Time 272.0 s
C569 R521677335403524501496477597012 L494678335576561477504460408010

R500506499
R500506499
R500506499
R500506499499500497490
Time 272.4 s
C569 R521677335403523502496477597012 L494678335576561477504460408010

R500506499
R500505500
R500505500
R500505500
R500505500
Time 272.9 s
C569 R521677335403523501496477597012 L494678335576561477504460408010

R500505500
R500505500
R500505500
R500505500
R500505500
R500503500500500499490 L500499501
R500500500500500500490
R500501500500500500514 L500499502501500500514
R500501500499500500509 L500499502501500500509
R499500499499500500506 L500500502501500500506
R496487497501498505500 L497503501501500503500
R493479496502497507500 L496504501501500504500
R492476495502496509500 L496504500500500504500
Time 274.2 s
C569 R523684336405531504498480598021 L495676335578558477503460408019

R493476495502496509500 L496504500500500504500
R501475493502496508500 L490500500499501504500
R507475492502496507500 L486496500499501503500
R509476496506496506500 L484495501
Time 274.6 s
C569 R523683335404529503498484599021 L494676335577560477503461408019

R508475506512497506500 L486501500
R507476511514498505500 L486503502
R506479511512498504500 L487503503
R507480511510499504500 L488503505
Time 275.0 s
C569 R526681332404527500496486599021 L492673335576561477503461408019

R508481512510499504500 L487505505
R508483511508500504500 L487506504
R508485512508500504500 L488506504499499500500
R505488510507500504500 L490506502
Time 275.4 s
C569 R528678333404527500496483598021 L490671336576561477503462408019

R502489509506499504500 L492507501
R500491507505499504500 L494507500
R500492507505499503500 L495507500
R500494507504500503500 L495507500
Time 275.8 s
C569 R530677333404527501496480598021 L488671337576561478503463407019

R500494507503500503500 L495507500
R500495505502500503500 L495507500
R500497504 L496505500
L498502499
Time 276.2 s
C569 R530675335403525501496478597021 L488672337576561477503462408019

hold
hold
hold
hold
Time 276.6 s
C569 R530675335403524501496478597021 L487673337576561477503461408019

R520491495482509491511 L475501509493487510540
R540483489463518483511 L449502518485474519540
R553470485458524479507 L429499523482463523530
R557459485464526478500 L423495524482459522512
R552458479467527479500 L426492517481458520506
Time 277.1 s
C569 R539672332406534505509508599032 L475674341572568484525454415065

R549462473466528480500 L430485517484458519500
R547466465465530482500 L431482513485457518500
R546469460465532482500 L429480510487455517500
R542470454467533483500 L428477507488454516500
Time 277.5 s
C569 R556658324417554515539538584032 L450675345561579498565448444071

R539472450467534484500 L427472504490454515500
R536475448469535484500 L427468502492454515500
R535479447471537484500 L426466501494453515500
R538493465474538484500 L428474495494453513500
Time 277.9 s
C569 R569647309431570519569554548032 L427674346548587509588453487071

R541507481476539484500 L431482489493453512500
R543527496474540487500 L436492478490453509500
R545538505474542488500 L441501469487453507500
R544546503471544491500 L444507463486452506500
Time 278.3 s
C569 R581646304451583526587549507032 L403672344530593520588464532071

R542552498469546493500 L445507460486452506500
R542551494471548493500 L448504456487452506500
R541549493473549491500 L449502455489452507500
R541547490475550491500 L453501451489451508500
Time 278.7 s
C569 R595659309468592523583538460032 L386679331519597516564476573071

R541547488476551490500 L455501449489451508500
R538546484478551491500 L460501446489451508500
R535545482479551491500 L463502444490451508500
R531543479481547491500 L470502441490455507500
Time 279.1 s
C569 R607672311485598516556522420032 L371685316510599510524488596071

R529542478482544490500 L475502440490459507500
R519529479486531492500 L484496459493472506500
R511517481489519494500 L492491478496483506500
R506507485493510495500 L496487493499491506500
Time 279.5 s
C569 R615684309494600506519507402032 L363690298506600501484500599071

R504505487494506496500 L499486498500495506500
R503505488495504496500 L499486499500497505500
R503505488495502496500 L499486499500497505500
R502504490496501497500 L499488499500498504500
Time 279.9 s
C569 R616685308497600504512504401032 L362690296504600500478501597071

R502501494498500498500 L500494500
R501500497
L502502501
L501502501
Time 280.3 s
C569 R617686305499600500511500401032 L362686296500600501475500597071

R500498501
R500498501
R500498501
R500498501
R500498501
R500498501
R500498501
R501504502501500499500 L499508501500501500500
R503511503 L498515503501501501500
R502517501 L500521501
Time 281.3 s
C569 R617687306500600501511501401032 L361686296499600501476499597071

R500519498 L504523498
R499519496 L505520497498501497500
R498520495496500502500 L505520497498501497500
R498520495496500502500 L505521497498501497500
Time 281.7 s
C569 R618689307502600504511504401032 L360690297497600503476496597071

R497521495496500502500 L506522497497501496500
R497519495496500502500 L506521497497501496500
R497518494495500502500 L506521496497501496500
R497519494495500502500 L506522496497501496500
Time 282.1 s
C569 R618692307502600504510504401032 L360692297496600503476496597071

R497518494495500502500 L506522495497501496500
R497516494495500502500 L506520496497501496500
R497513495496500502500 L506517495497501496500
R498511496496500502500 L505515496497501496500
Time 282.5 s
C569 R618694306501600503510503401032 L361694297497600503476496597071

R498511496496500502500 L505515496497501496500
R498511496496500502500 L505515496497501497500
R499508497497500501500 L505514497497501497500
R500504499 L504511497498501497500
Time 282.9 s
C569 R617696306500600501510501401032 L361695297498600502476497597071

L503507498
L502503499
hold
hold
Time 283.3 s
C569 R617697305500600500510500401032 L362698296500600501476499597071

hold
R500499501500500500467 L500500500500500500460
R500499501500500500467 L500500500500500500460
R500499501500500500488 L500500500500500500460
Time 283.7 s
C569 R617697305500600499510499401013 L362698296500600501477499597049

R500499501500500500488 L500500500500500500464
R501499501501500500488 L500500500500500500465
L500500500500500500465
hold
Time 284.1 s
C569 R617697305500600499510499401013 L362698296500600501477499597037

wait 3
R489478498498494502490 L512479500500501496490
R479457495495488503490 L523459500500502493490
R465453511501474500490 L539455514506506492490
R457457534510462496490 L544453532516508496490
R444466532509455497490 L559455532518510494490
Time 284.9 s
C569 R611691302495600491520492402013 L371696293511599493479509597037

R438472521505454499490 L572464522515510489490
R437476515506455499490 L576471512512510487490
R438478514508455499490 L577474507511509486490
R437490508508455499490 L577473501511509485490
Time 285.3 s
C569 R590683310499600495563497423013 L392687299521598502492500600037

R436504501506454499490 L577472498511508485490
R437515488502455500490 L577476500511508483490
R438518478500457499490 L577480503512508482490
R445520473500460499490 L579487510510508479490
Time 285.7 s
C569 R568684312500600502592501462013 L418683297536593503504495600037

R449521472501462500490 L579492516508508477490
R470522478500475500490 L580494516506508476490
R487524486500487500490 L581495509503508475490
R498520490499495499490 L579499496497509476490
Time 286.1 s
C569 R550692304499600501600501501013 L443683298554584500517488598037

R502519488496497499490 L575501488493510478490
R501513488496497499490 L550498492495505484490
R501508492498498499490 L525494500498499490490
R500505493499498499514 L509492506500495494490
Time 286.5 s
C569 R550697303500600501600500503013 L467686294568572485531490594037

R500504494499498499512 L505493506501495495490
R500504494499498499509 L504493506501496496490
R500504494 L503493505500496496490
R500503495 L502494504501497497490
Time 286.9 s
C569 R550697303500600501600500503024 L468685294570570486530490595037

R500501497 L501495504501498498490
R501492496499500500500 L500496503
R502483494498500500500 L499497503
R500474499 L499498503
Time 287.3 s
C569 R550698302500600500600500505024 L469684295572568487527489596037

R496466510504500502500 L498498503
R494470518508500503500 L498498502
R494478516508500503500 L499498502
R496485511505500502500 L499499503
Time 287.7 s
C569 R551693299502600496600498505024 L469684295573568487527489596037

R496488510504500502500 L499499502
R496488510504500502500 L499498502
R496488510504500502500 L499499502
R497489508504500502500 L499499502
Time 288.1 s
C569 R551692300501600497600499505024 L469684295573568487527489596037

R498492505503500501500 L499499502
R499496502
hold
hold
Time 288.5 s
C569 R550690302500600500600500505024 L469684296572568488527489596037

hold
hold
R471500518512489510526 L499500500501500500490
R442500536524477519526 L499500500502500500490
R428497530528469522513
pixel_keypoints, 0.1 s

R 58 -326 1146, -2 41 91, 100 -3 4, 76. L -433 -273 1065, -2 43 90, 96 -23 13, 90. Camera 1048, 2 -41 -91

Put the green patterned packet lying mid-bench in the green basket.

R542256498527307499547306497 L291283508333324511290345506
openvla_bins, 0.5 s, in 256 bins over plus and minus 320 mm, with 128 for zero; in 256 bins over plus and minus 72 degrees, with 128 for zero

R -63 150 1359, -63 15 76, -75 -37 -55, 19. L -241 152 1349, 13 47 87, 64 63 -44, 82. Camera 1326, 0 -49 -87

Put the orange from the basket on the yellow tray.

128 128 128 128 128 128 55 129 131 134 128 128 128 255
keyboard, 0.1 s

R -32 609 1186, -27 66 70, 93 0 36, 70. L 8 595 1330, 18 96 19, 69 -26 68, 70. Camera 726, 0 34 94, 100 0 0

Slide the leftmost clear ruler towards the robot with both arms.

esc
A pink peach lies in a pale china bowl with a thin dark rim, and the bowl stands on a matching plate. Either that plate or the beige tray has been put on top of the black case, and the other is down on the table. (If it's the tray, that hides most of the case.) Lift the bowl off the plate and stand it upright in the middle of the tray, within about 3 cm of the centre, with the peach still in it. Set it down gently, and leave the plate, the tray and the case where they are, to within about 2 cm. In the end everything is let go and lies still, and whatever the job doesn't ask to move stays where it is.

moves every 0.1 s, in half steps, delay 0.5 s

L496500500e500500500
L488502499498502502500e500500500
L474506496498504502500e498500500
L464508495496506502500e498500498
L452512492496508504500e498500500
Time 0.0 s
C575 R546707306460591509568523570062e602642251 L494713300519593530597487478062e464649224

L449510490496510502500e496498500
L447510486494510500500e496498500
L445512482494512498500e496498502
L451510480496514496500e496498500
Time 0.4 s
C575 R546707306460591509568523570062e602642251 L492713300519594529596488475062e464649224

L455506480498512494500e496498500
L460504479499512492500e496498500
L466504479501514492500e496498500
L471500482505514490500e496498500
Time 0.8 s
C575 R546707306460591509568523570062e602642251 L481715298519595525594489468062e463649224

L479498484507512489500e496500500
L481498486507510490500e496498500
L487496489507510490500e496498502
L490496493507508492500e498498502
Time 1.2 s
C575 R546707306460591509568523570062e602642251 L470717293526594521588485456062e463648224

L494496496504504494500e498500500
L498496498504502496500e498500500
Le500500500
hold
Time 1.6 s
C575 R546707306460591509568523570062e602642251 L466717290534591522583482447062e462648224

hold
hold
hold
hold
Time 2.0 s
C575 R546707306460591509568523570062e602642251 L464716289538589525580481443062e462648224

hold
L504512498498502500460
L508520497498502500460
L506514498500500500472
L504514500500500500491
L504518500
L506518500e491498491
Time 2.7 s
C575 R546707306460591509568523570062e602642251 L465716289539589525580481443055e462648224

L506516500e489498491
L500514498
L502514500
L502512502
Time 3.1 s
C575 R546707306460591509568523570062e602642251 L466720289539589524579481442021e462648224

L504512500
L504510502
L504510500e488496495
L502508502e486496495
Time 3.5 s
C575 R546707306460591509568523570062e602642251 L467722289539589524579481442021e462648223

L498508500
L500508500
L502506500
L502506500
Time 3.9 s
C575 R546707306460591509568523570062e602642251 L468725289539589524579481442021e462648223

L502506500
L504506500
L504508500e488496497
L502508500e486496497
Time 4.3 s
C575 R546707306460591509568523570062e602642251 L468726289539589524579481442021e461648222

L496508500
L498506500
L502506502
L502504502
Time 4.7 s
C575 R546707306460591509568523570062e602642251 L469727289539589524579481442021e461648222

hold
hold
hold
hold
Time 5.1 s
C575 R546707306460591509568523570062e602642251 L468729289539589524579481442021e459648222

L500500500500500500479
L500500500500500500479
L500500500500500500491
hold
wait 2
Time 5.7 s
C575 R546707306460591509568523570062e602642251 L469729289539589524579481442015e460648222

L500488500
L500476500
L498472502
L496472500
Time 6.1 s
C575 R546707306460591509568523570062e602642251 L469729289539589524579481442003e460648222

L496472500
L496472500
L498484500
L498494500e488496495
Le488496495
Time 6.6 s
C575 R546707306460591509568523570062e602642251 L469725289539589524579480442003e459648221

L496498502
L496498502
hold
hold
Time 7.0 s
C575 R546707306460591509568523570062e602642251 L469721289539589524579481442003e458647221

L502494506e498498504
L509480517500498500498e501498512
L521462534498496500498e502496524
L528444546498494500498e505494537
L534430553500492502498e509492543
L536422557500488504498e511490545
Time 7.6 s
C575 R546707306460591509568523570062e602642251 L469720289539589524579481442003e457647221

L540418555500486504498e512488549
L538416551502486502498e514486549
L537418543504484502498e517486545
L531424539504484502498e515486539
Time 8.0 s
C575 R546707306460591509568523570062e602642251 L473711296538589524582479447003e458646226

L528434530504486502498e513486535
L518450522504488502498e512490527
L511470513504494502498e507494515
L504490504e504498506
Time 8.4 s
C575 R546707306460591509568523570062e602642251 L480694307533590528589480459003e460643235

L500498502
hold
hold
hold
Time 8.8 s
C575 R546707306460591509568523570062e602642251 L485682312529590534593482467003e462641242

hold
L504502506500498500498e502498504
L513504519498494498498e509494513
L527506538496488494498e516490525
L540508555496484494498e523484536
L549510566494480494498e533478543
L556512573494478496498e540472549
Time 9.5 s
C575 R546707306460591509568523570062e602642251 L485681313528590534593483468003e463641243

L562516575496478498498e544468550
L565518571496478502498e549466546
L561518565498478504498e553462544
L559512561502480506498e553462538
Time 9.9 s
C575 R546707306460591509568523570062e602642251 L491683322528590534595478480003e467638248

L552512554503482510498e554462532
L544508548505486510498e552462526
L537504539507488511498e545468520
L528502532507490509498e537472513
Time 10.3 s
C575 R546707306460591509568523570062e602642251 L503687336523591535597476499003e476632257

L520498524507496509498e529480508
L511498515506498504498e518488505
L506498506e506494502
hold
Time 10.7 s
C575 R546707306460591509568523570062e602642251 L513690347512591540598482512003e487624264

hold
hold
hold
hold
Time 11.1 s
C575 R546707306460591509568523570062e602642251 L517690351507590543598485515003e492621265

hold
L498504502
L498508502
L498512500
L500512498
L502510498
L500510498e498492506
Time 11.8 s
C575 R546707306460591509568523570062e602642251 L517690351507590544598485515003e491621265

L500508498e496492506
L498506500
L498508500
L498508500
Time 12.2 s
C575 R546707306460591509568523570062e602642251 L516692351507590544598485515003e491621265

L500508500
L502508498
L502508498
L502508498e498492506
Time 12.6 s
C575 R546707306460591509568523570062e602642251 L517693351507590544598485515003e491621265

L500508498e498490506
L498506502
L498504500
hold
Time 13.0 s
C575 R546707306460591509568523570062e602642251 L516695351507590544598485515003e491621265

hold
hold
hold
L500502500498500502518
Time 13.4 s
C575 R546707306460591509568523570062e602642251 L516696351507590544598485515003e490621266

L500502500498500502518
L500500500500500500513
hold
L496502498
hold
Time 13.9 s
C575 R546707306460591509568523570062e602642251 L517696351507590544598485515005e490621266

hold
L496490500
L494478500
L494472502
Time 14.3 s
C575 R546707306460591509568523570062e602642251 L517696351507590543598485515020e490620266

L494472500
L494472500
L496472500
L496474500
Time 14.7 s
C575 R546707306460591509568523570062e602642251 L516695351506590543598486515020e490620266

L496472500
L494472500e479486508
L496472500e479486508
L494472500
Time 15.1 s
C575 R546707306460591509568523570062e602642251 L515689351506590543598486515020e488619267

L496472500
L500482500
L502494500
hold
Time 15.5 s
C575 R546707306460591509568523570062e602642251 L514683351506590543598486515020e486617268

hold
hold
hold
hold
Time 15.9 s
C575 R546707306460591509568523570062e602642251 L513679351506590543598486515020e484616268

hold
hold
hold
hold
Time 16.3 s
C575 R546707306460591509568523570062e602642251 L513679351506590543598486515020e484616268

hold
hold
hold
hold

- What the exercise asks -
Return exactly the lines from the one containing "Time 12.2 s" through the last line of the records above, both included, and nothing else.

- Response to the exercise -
Time 12.2 s
C575 R546707306460591509568523570062e602642251 L516692351507590544598485515003e491621265

L500508500
L502508498
L502508498
L502508498e498492506
Time 12.6 s
C575 R546707306460591509568523570062e602642251 L517693351507590544598485515003e491621265

L500508498e498490506
L498506502
L498504500
hold
Time 13.0 s
C575 R546707306460591509568523570062e602642251 L516695351507590544598485515003e491621265

hold
hold
hold
L500502500498500502518
Time 13.4 s
C575 R546707306460591509568523570062e602642251 L516696351507590544598485515003e490621266

L500502500498500502518
L500500500500500500513
hold
L496502498
hold
Time 13.9 s
C575 R546707306460591509568523570062e602642251 L517696351507590544598485515005e490621266

hold
L496490500
L494478500
L494472502
Time 14.3 s
C575 R546707306460591509568523570062e602642251 L517696351507590543598485515020e490620266

L494472500
L494472500
L496472500
L496474500
Time 14.7 s
C575 R546707306460591509568523570062e602642251 L516695351506590543598486515020e490620266

L496472500
L494472500e479486508
L496472500e479486508
L494472500
Time 15.1 s
C575 R546707306460591509568523570062e602642251 L515689351506590543598486515020e488619267

L496472500
L500482500
L502494500
hold
Time 15.5 s
C575 R546707306460591509568523570062e602642251 L514683351506590543598486515020e486617268

hold
hold
hold
hold
Time 15.9 s
C575 R546707306460591509568523570062e602642251 L513679351506590543598486515020e484616268

hold
hold
hold
hold
Time 16.3 s
C575 R546707306460591509568523570062e602642251 L513679351506590543598486515020e484616268

hold
hold
hold
hold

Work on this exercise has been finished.